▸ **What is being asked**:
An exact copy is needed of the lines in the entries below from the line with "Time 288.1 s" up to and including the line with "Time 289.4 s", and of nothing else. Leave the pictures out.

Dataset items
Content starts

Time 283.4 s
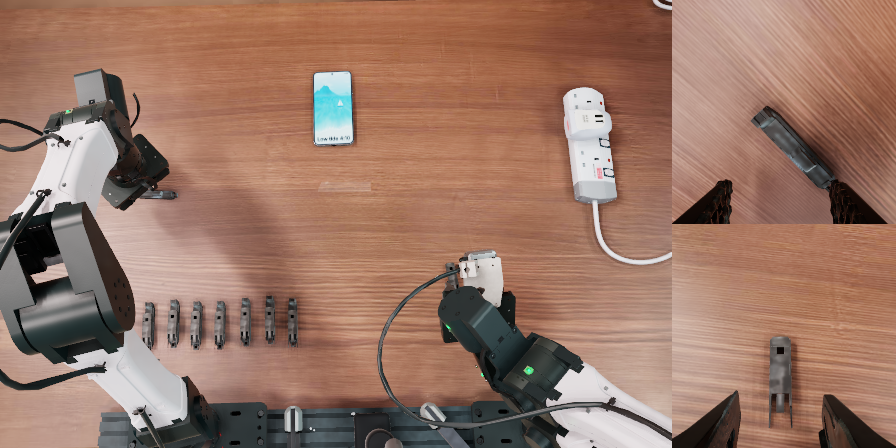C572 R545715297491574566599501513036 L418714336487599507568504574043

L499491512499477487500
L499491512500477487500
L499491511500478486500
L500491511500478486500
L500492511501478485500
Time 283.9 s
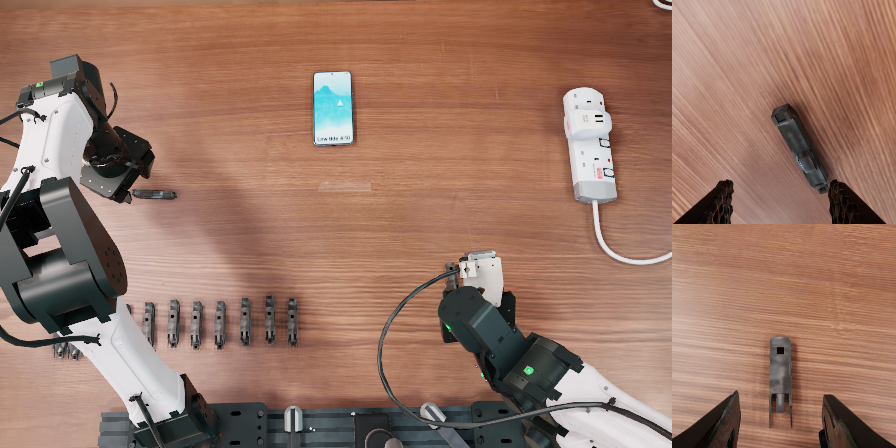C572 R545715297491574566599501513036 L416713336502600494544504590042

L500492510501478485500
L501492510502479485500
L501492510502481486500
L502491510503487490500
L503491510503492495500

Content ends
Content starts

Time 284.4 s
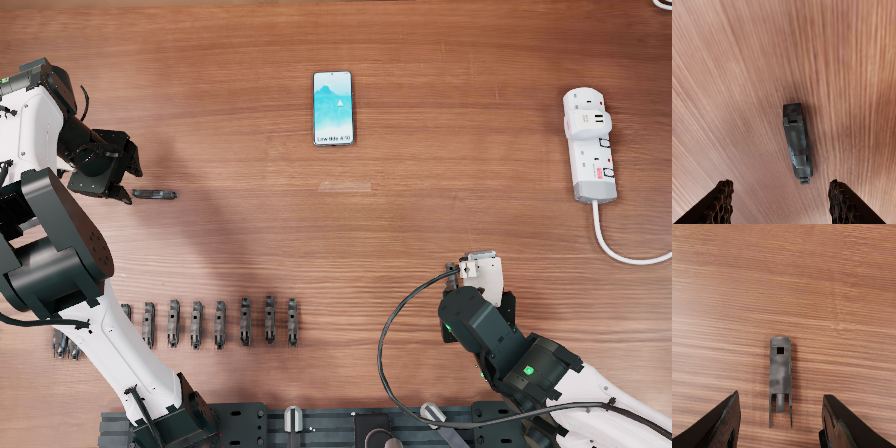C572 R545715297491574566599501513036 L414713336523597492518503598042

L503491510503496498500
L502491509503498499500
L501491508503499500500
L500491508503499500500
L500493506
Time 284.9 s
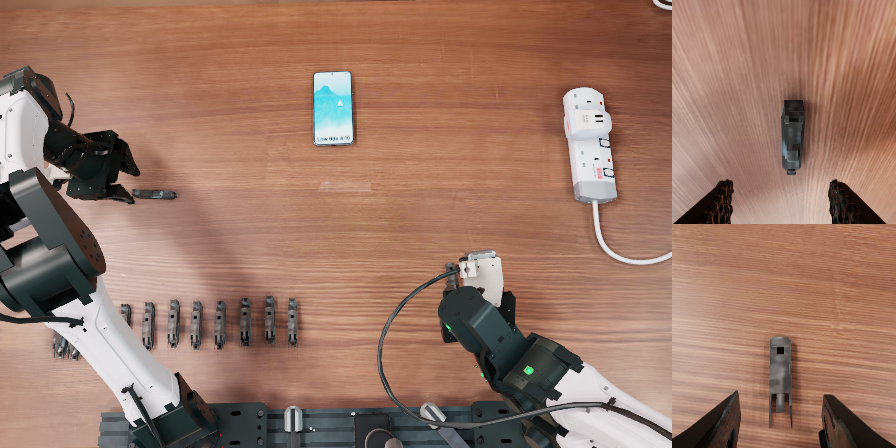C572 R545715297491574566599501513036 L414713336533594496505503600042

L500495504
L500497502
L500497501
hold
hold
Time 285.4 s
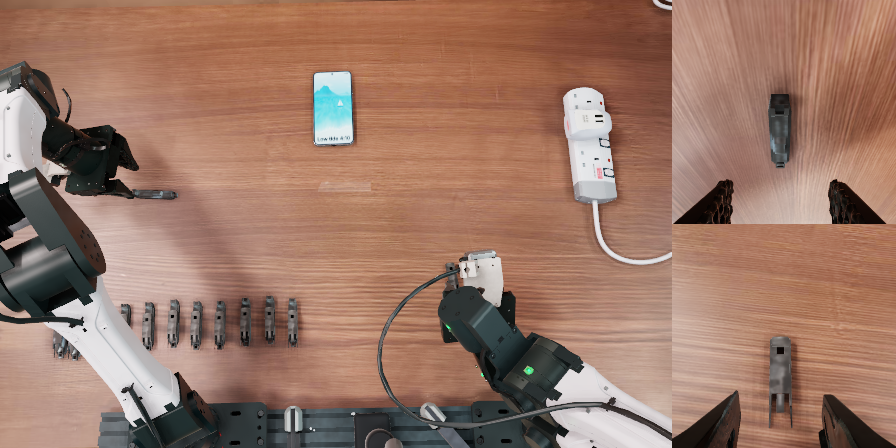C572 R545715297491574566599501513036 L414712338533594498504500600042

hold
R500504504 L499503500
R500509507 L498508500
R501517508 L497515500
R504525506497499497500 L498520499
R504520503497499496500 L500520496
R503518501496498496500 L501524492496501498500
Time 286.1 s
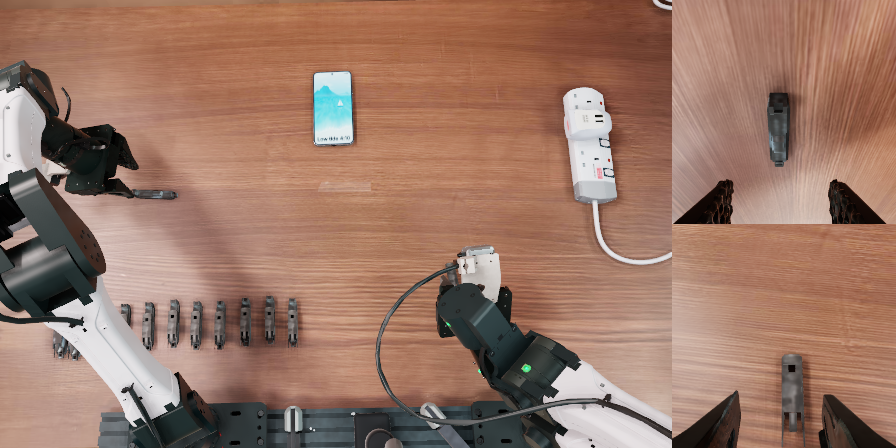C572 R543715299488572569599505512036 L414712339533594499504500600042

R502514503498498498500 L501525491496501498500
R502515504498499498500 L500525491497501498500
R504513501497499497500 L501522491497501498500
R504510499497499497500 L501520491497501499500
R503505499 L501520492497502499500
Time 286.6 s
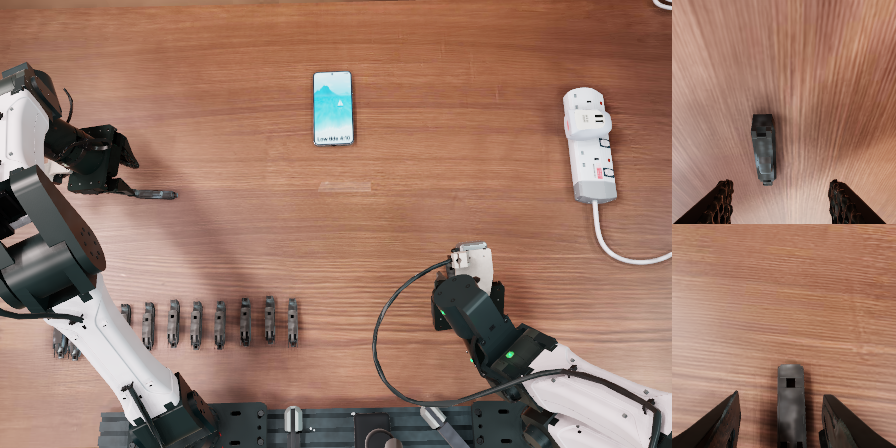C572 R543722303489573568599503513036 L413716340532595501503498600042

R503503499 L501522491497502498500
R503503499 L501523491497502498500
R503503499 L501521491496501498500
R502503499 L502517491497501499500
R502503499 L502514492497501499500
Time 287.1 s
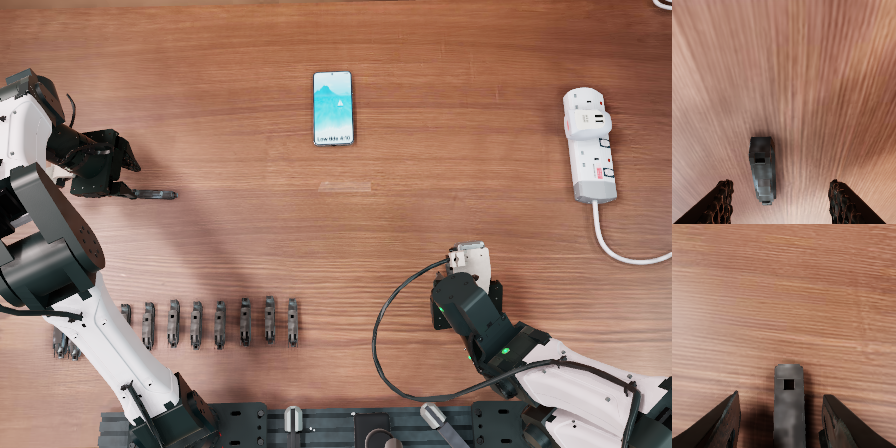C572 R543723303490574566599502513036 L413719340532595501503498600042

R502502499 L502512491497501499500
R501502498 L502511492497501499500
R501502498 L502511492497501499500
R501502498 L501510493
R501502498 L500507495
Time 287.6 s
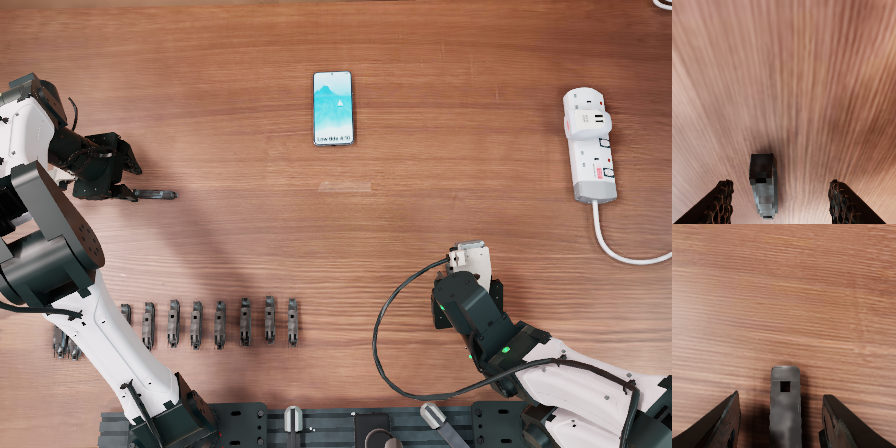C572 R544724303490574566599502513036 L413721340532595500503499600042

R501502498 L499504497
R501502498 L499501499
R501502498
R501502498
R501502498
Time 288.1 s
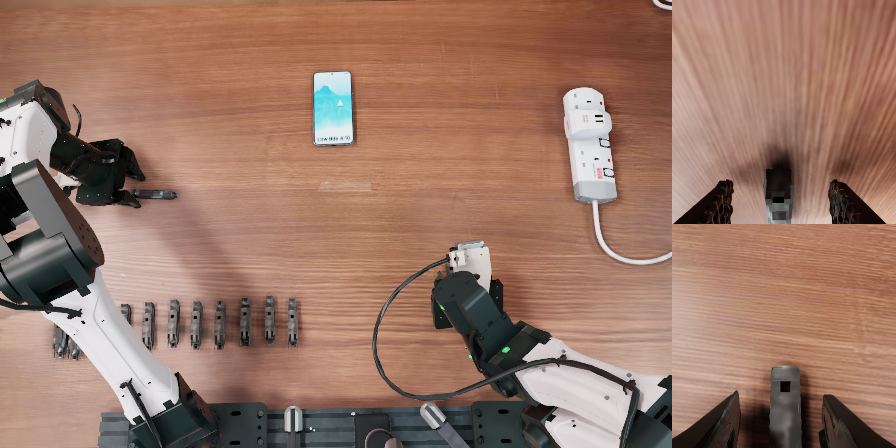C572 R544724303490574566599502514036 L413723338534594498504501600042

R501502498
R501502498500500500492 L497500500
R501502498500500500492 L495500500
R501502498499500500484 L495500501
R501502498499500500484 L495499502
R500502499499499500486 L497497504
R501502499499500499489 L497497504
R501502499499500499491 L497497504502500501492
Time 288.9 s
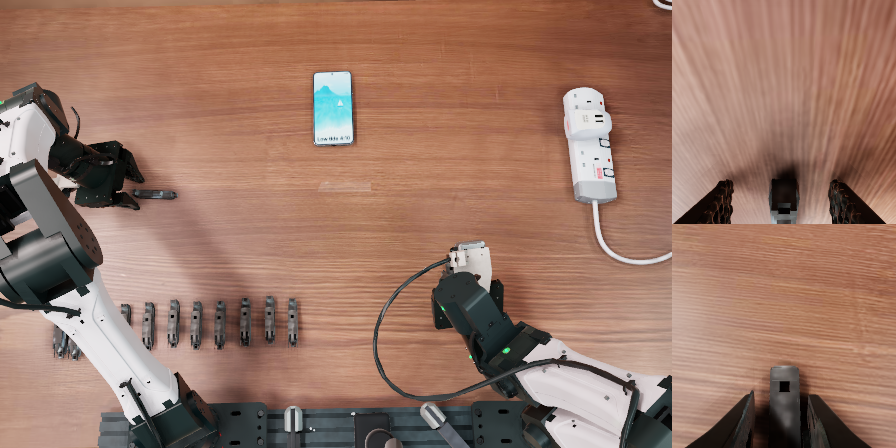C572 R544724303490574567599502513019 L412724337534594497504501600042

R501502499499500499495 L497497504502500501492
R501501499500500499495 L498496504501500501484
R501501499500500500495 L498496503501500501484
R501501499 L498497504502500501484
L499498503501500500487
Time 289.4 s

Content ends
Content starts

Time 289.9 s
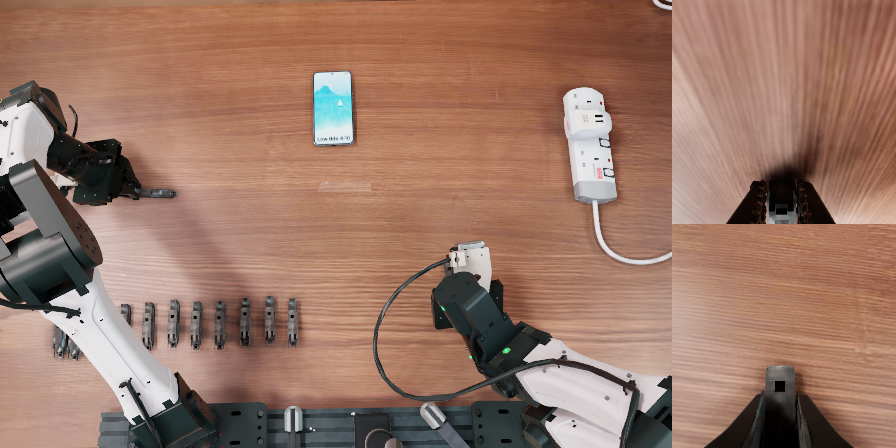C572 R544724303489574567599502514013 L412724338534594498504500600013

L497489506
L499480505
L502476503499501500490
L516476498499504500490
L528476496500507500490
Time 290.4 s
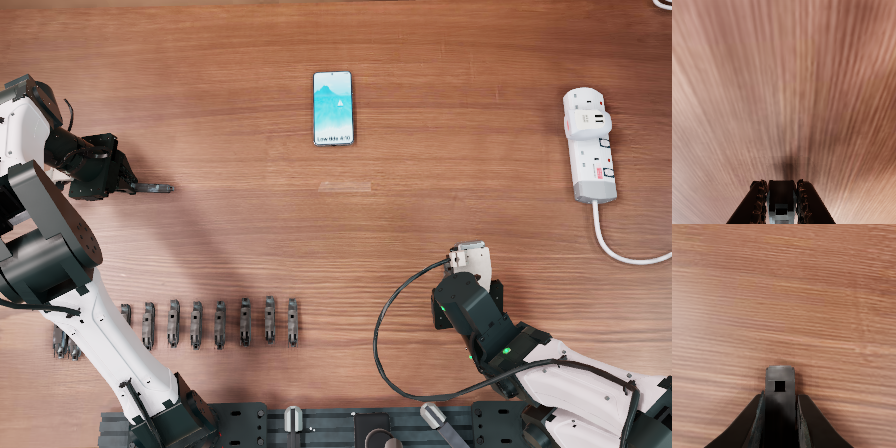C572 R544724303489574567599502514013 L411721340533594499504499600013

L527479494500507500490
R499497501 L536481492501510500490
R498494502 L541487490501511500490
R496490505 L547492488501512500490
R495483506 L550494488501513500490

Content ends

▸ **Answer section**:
Time 288.1 s
C572 R544724303490574566599502514036 L413723338534594498504501600042

R501502498
R501502498500500500492 L497500500
R501502498500500500492 L495500500
R501502498499500500484 L495500501
R501502498499500500484 L495499502
R500502499499499500486 L497497504
R501502499499500499489 L497497504
R501502499499500499491 L497497504502500501492
Time 288.9 s
C572 R544724303490574567599502513019 L412724337534594497504501600042

R501502499499500499495 L497497504502500501492
R501501499500500499495 L498496504501500501484
R501501499500500500495 L498496503501500501484
R501501499 L498497504502500501484
L499498503501500500487
Time 289.4 s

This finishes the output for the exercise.